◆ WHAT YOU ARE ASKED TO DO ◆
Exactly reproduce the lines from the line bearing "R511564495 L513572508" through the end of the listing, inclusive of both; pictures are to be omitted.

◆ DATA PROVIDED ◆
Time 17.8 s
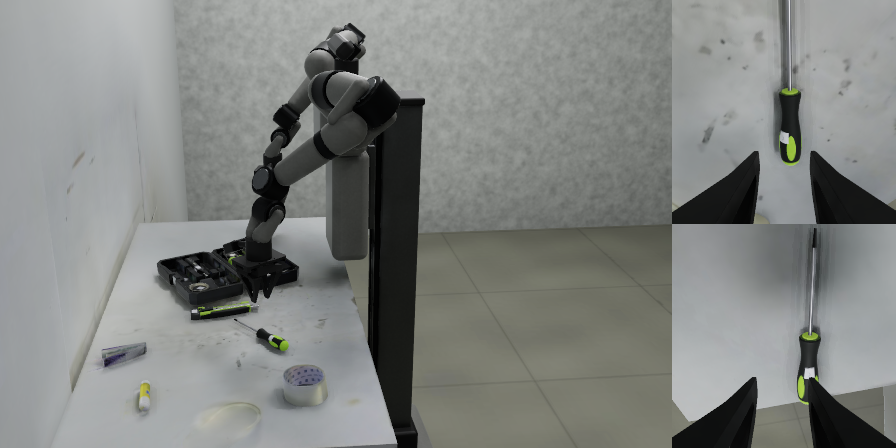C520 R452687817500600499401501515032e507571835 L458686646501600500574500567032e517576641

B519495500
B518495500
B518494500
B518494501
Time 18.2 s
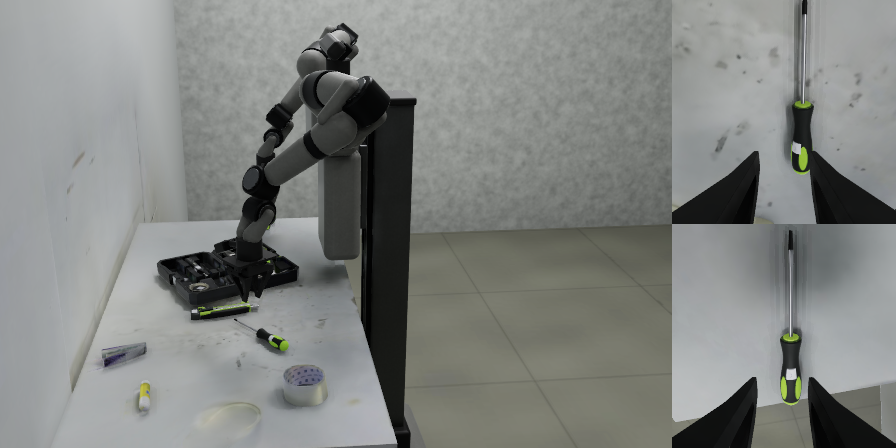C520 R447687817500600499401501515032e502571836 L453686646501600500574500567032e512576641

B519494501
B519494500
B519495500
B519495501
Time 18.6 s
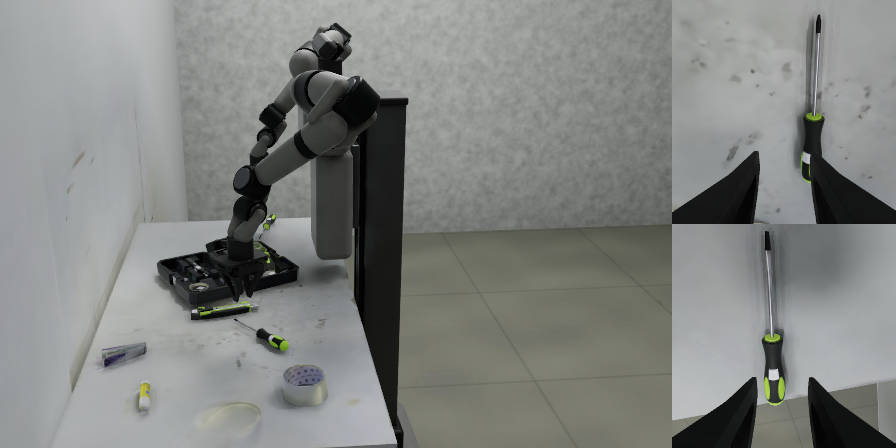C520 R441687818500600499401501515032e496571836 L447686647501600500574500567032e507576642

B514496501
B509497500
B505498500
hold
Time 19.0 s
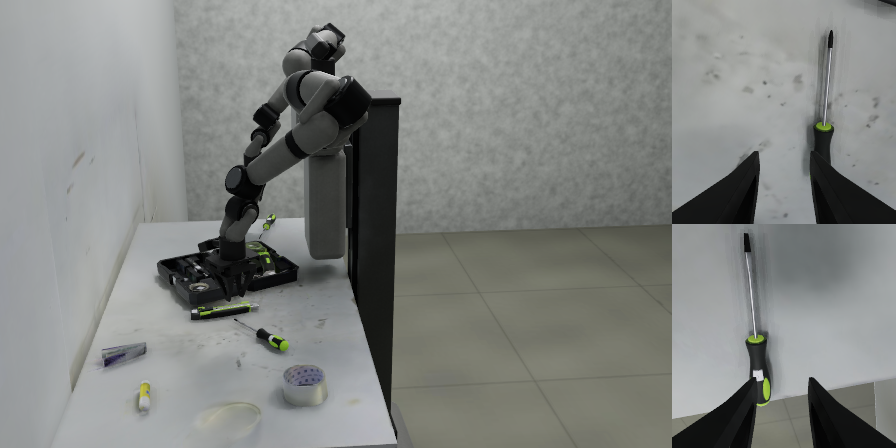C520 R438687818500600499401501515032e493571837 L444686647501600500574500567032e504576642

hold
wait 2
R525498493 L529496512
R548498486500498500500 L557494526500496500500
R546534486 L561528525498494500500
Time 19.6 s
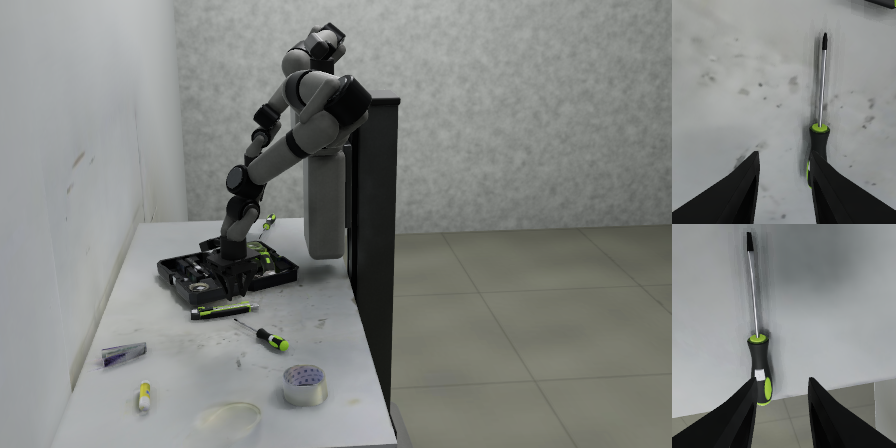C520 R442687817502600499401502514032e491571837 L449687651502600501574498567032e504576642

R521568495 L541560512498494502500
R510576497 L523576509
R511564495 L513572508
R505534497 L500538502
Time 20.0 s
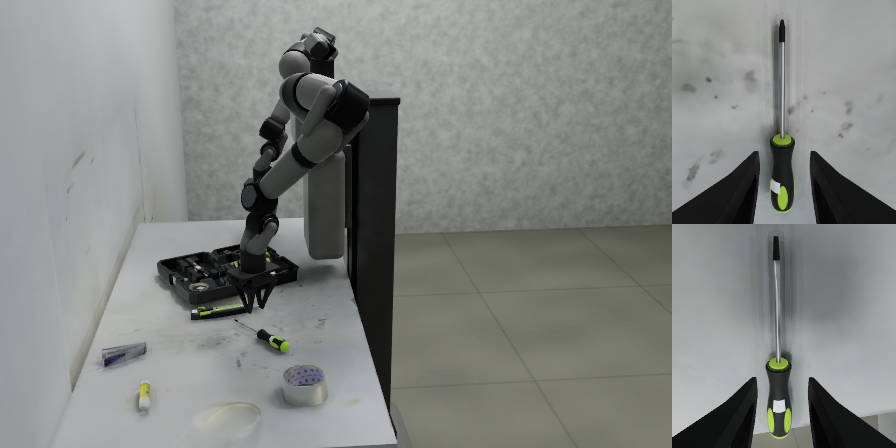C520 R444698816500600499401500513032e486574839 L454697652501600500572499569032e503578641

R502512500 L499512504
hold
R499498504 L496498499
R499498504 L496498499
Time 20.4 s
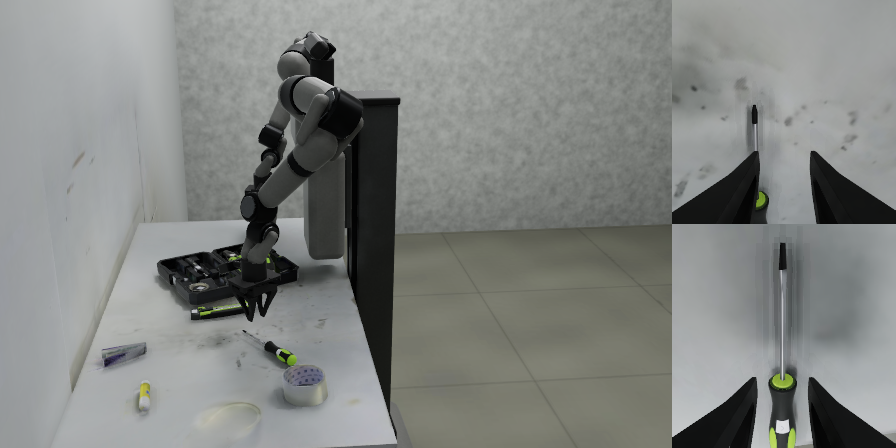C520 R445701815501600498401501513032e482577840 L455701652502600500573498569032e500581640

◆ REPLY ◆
R511564495 L513572508
R505534497 L500538502
Time 20.0 s
C520 R444698816500600499401500513032e486574839 L454697652501600500572499569032e503578641

R502512500 L499512504
hold
R499498504 L496498499
R499498504 L496498499
Time 20.4 s
C520 R445701815501600498401501513032e482577840 L455701652502600500573498569032e500581640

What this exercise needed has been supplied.